The TRIHEP3 trial will be completed by the end of 2019 and the results are expected in mid-2020.
CONFLICTS OF INTEREST
FBR and EJW were sub-investigators on LEGATO-HD (NCT02215616), IONIS HTTRx (NCT02519036) and IONIS HTTRx OLE (NCT03342053), and are sub-investigators on the Roche GENERATION-HD (NCT03761849), Roche Natural History Study (NCT03664804) and Roche GEN-EXTEND (NCT03842969) trials, and EJW was a sub-investigator on the Amaryllis (NCT02197130). EJW is the chief investigator of the Roche GEN-PEAK trial (NCT04000594) and FBR is a sub-investigator. JJF was principal investigator on LEGATO-HD and on a trial of ethyl-eicosapentanoate in Huntington’s disease. The authors did not make use of confidential or privileged information: all materials included in this manuscript were collected from publicly available sources. FBR has provided consultancy services to GLG. EJW has participated in scientific advisory boards with Hoffmann-La Roche Ltd, Ionis, Shire, GSK, Wave Life Sciences, PTC Therapeutics, Takeda and Mitoconix. All honoraria were paid through UCL Consultants Ltd, a wholly owned subsidiary of UCL. Their Host Institution, University College London Hospitals NHS Foundation Trust, has received funds as compensation for conducting clinical trials for Ionis Pharmaceuticals, Pfizer and Teva Pharmaceuticals. Hoffman La Roche Ltd has supported UCL with research funding for EJW. In view of the support to both regular authors from Hoffman-La Roche Ltd, JJF was invited to be a co-author to ensure the sections on the Ionis/Roche program were suitably balanced.

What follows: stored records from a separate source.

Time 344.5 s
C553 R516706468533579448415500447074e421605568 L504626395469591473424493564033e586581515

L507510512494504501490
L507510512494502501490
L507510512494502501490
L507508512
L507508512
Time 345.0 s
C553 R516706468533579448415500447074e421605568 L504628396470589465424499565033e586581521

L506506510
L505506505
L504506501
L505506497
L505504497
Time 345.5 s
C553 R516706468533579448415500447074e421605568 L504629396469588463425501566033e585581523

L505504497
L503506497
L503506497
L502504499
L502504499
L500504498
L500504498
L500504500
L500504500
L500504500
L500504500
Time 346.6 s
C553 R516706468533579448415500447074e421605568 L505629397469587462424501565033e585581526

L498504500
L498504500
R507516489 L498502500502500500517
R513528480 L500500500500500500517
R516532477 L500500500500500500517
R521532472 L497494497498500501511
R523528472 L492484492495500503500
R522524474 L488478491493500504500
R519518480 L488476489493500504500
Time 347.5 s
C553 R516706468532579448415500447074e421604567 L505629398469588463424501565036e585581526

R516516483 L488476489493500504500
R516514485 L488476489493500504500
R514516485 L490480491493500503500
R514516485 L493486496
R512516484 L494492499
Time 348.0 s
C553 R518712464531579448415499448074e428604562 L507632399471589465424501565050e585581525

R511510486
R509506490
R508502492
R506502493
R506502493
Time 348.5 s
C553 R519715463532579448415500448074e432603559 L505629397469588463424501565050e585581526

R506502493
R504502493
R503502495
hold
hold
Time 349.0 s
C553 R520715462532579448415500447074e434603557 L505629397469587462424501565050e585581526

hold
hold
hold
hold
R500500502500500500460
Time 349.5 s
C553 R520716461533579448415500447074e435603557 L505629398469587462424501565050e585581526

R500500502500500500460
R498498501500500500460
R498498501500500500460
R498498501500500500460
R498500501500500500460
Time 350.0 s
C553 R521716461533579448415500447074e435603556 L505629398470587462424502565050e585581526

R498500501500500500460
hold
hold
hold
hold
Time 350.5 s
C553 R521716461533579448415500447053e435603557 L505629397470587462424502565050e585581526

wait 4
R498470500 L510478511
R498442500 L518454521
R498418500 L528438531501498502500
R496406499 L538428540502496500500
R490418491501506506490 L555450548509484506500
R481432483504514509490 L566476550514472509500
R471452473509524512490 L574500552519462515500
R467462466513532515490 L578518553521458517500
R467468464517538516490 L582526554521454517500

JJF received grants from GlaxoSmithKline, Grunenthal, Fundação MSD (Portugal), TEVA, MSD, Allergan, Novartis, Medtronic. He received consultancy fees from GlaxoSmithKline, Novartis, TEVA, Lundbeck, Solvay, BIAL, Merck-Serono, Merz, Ipsen, Biogen, Acadia, Allergan, Abbvie, Sunovion Pharmaceuticals. He is employed by Faculdade de Medicina de Lisboa and CNS - Campus Neurológico Sénior. He also participated in advisory boards for Bial and expert testimony to Novartis.
Footnotes
ACKNOWLEDGMENTS
The authors are supported by CHDI Foundation, Inc. (salary support to FBR and EJW).